I was so excited that I called the African American Civil War museum
in Washington D.C. to see if my 2nd great-grandfather's name was listed there. Unfortunately, he is not listed because he was a sailor and not a soldier. That was somewhat disappointing, but one day I will get his name on a brick or something there so that his service and sacrifice will be recognized and remembered.

Sunday 30 April 2017

Sleepless Nights

19 July 2019



I am writing this post at 4 a.m. for a variety of reasons and it reminds me of another sleepless night a few years back, just after my divorce. It all begins with my family's relocation to the U.S. Virgin Islands when I was five.

Both of my parents were born in New York. My mother, who was born and raised in Brooklyn, is famous for saying almost on cue - whenever anyone asked - that she was a third-generation New Yorker.
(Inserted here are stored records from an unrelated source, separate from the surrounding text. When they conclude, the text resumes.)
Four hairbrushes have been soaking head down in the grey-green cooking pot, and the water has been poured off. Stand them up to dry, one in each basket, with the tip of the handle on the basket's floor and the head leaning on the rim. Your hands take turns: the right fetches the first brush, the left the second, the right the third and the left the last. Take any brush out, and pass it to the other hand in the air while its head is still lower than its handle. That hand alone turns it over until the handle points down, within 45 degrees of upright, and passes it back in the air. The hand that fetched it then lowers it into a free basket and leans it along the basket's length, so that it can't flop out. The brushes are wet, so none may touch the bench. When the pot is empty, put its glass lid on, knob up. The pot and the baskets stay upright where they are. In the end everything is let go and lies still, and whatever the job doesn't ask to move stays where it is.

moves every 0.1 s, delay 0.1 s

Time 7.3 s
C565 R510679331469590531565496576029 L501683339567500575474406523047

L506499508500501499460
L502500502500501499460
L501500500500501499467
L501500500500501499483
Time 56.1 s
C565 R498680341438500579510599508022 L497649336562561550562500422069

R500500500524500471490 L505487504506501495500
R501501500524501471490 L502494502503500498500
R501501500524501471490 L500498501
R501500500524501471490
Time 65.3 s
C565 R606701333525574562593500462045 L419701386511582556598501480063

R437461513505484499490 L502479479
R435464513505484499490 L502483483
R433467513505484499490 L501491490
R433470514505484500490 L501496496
She has always been very proud of that. My father was born in Harlem, but raised in Queens. This meant that my older brother and I were fourth-generation New Yorkers -- whatever that really means, because my research has found that some of our roots in New York go back further than Mom realized and that other parts of our family tree were not rooted in New York at all. But I digress.

My parents have always been “free-thinkers,” shall we say. Others probably called them "damn fools." Whichever it is, I will always be grateful to them for giving me the gift of the seven magical years we spent in St. Croix.
We moved there in 1969, the year after Martin Luther King, Jr. was killed.
The sixties were an intense period for the country and emotionally draining for many people, including my mom. She wanted something different for us and so after a few scouting trips she and my dad settled on St. Croix.

It changed my life and my outlook on the world in ways that I continue to discover. St. Croix is home. That in and of itself is a gift to someone who has moved as much as I have throughout my life. And I cannot imagine growing up in a more beautiful place. I was aware of its incredible views and vistas even as a child. Sometimes I would just walk along the harbor in town and look out on the blue sparkly water that lapped so gently against the wall. I was mesmerized by it all. 

My brother and I adapted to the new climate and culture and the creole. My love of my new home was such that I desperately wanted for it to really be “mine.” Because truthfully, while we were certainly accepted and welcomed there, we were still “statesiders.” It was desire that would stay with me for many years.

Shortly after college, I moved to the Washington, DC area where I found work at a couple of museums. I met some fabulous people and that is where I first learned about researching one's family history and genealogy.
.
A colleague who was also researching ancestors in her family whose last name was similar to that of my maternal great-grandmother passed on a census record (which I must confess I no longer have). That really got me started. To see the past in the present was exciting.

Fast-forward about 15 years, two kids and one divorce later, I was living with my mother in and not sleeping well one night. I got on the internet to research her grandfather that we knew was from the Caribbean. He was probably from one of the smaller islands, my mom used to say. "But he boarded the ship in St. Thomas she would add."

So there I was researching passenger lists from various ships that came into New York at early o'clock in the morning. And I FOUND HIM! I felt like Alex Haley at the end of Roots!

I can still feel the emotion and exhilaration. I cried. There was his name. Last on the list of 22 people (plus the captain) on the S.S. Trinidad. And there in the seventh column under the heading "Native Country" written in Gothic Script  was the name of my beloved island, "St. Croix."